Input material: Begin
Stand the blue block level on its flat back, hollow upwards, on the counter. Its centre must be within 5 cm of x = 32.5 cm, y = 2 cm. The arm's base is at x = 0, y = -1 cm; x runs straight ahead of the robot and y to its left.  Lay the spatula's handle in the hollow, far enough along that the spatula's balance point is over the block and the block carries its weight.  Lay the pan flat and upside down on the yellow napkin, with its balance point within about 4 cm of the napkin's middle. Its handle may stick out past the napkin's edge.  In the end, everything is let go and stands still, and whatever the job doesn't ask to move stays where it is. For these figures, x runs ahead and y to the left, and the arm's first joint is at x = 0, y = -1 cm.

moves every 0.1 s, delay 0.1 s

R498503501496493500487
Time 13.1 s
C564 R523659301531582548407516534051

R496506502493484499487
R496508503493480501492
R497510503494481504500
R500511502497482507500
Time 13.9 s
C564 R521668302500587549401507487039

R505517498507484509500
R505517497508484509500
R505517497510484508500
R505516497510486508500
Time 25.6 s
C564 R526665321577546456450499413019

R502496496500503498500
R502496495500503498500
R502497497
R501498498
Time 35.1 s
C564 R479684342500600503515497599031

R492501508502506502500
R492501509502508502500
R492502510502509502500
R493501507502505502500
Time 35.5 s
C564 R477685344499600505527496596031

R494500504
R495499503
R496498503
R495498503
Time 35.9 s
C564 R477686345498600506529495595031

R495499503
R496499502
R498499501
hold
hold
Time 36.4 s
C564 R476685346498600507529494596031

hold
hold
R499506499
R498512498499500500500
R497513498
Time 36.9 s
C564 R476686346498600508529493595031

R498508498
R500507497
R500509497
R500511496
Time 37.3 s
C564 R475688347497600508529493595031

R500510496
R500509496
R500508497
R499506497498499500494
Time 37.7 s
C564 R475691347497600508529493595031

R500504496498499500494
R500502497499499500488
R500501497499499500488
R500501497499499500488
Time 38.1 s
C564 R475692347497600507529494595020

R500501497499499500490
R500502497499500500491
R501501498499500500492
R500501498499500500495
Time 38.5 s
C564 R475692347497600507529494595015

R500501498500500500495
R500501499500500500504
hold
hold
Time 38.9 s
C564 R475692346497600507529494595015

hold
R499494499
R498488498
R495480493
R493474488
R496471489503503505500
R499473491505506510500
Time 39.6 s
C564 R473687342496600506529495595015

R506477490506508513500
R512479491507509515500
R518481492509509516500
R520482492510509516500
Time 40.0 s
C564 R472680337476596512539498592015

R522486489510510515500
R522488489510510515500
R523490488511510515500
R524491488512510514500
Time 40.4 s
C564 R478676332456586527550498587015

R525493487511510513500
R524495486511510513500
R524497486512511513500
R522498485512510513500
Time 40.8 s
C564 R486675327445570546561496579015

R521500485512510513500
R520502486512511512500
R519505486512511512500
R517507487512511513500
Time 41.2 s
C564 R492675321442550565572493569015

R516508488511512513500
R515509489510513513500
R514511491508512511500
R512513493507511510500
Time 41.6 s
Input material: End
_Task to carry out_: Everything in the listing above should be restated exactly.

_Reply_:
Stand the blue block level on its flat back, hollow upwards, on the counter. Its centre must be within 5 cm of x = 32.5 cm, y = 2 cm. The arm's base is at x = 0, y = -1 cm; x runs straight ahead of the robot and y to its left.  Lay the spatula's handle in the hollow, far enough along that the spatula's balance point is over the block and the block carries its weight.  Lay the pan flat and upside down on the yellow napkin, with its balance point within about 4 cm of the napkin's middle. Its handle may stick out past the napkin's edge.  In the end, everything is let go and stands still, and whatever the job doesn't ask to move stays where it is. For these figures, x runs ahead and y to the left, and the arm's first joint is at x = 0, y = -1 cm.

moves every 0.1 s, delay 0.1 s

R498503501496493500487
Time 13.1 s
C564 R523659301531582548407516534051

R496506502493484499487
R496508503493480501492
R497510503494481504500
R500511502497482507500
Time 13.9 s
C564 R521668302500587549401507487039

R505517498507484509500
R505517497508484509500
R505517497510484508500
R505516497510486508500
Time 25.6 s
C564 R526665321577546456450499413019

R502496496500503498500
R502496495500503498500
R502497497
R501498498
Time 35.1 s
C564 R479684342500600503515497599031

R492501508502506502500
R492501509502508502500
R492502510502509502500
R493501507502505502500
Time 35.5 s
C564 R477685344499600505527496596031

R494500504
R495499503
R496498503
R495498503
Time 35.9 s
C564 R477686345498600506529495595031

R495499503
R496499502
R498499501
hold
hold
Time 36.4 s
C564 R476685346498600507529494596031

hold
hold
R499506499
R498512498499500500500
R497513498
Time 36.9 s
C564 R476686346498600508529493595031

R498508498
R500507497
R500509497
R500511496
Time 37.3 s
C564 R475688347497600508529493595031

R500510496
R500509496
R500508497
R499506497498499500494
Time 37.7 s
C564 R475691347497600508529493595031

R500504496498499500494
R500502497499499500488
R500501497499499500488
R500501497499499500488
Time 38.1 s
C564 R475692347497600507529494595020

R500501497499499500490
R500502497499500500491
R501501498499500500492
R500501498499500500495
Time 38.5 s
C564 R475692347497600507529494595015

R500501498500500500495
R500501499500500500504
hold
hold
Time 38.9 s
C564 R475692346497600507529494595015

hold
R499494499
R498488498
R495480493
R493474488
R496471489503503505500
R499473491505506510500
Time 39.6 s
C564 R473687342496600506529495595015

R506477490506508513500
R512479491507509515500
R518481492509509516500
R520482492510509516500
Time 40.0 s
C564 R472680337476596512539498592015

R522486489510510515500
R522488489510510515500
R523490488511510515500
R524491488512510514500
Time 40.4 s
C564 R478676332456586527550498587015

R525493487511510513500
R524495486511510513500
R524497486512511513500
R522498485512510513500
Time 40.8 s
C564 R486675327445570546561496579015

R521500485512510513500
R520502486512511512500
R519505486512511512500
R517507487512511513500
Time 41.2 s
C564 R492675321442550565572493569015

R516508488511512513500
R515509489510513513500
R514511491508512511500
R512513493507511510500
Time 41.6 s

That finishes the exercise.